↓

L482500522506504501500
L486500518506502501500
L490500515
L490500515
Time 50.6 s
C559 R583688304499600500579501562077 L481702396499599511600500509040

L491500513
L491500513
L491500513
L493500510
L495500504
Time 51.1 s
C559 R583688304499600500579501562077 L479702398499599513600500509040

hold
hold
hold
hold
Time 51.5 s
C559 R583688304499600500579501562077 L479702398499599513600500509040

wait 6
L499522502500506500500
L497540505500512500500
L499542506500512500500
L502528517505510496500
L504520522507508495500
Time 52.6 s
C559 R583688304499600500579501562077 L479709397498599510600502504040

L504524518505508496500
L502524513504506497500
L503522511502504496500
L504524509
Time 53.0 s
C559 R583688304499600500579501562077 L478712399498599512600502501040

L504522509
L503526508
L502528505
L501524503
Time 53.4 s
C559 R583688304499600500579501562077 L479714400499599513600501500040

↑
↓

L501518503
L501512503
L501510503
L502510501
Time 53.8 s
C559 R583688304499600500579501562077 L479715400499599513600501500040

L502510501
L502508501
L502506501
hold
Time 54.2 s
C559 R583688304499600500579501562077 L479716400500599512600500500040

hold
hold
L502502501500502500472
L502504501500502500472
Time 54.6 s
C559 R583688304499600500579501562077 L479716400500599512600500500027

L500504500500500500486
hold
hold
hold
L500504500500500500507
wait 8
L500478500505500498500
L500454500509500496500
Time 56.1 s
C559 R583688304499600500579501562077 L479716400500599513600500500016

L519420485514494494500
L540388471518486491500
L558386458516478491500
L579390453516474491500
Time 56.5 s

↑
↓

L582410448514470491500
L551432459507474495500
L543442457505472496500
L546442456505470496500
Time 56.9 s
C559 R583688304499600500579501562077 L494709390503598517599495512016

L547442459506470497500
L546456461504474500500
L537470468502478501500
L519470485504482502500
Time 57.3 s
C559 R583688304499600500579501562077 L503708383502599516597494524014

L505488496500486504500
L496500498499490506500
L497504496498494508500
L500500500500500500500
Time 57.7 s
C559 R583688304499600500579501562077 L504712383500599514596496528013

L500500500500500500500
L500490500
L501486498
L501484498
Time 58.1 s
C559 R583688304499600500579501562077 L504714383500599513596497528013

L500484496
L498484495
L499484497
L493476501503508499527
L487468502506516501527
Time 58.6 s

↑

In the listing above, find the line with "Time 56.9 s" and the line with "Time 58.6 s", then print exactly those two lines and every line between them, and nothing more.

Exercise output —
Time 56.9 s
C559 R583688304499600500579501562077 L494709390503598517599495512016

L547442459506470497500
L546456461504474500500
L537470468502478501500
L519470485504482502500
Time 57.3 s
C559 R583688304499600500579501562077 L503708383502599516597494524014

L505488496500486504500
L496500498499490506500
L497504496498494508500
L500500500500500500500
Time 57.7 s
C559 R583688304499600500579501562077 L504712383500599514596496528013

L500500500500500500500
L500490500
L501486498
L501484498
Time 58.1 s
C559 R583688304499600500579501562077 L504714383500599513596497528013

L500484496
L498484495
L499484497
L493476501503508499527
L487468502506516501527
Time 58.6 s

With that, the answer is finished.